As described above, embodiments disclosed herein may provide a system for the solidification of sludge waste materials, such as tank bottoms, rendering the materials suitable for disposal. Advantageously, embodiments disclosed herein may provide for the treatment of waste materials with no vaporous emissions, allowing for a one-step handling and treatment process, where the treated product may be a non-regulated waste material. Additionally, as the system may be operated without the use of water, treatment systems disclosed herein may be more economical, cleaner, safer, and require less man power than conventional cleaning systems. Embodiments of the treatment systems disclosed herein may also advantageously be used for both air and non-air abatement cleaning.

While the disclosure includes a limited number of embodiments, those skilled in the art, having benefit of this disclosure, will appreciate that other embodiments may be devised which do not depart from the scope of the present disclosure. Accordingly, the scope should be limited only by the attached claims.

Claims

1. A method for treating a waste material, the method comprising:

admixing a waste material with a reagent in an enclosed mixing device to form a solid waste; and

collecting vapors from the waste material during the admixing; and

collecting the solid waste from an outlet of the enclosed mixing device.
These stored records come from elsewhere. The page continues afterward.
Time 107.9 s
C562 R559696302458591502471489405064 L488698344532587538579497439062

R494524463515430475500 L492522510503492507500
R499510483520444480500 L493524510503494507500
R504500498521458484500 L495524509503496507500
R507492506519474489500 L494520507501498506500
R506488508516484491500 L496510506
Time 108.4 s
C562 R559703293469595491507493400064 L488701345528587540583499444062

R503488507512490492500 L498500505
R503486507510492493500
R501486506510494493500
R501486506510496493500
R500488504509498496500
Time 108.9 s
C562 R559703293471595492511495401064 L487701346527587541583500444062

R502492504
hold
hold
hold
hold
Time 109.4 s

2. The method of claim 1, further comprising:

transporting the waste material from a first location to a hopper; and

feeding the waste material from the hopper to the enclosed mixing device.

3. The method of claim 2, wherein the transporting comprises using a vacuum to cause the waste material to flow from the first location to the hopper.

4. The method of claim 1, wherein the collecting vapors comprises generating a vacuum in the enclosed mixing device to cause a flow of the vapors from the enclosed mixing device to a vapor recovery system.

5. The method of claim 2, further comprising collecting vapors from the waste material in the hopper.

6. The method of claim 5, wherein the collecting vapors comprises generating a vacuum in the enclosed mixing device and the hopper to cause a flow of the vapors to a vapor recovery system.

7. The method of claim 1, further comprising combusting the collected vapors to form at least carbon dioxide and water.

8. The method of claim 1, wherein the method is performed without the use of added water.

9. The method of claim 1, wherein the reagent comprises at least one of fly ash, bentonite, and kiln dust.

10. The method of claim 9, wherein the reagent comprises bentonite.

11. The method of claim 1, wherein the waste material comprises tank bottoms.

12. A system for treating a waste material, the system comprising:

an enclosed mixing device having at least one inlet, at least one outlet, and a mixing zone for admixing a waste material and a reagent fed to the at least one inlet to form a disposable waste material recovered via the at least one outlet;

a vapor recovery system for collecting a vapor from at least a portion of the enclosed mixing device; and

a fluid conduit for transporting vapor from the at least a portion of the enclosed mixing device to a vapor recovery system.

13. The system of claim 12, further comprising:

a vacuum system for generating a pressure differential to cause a flow of vapors from the at least a portion of the enclosed mixing device to the vapor recovery system.

14. The system of claim 12, wherein at least a portion of the system is mounted on a mobile skid.

15. The system of claim 12, wherein the at least a portion of the enclosed mixing device comprises at least one of a feed hopper attached to an inlet of the enclosed mixing device and a mixing zone of the enclosed mixing device.

16. The system of claim 13, further comprising a shock tank to prevent a flow of solids and liquids from the enclosed mixing device to the vacuum system.

17. The system of claim 12, wherein the vapor recovery system comprises a thermal oxidizer.

18. The system of claim 12, further comprising a feed device for transporting the tank bottoms from the feed hopper to the enclosed mixing device.

19. The system of claim 12, further comprising a feed device for transporting the reagent to the enclosed mixing device.

20. The system of claim 12, further comprising a reagent feed hopper for supplying reagent to the feed device for transporting the reagent.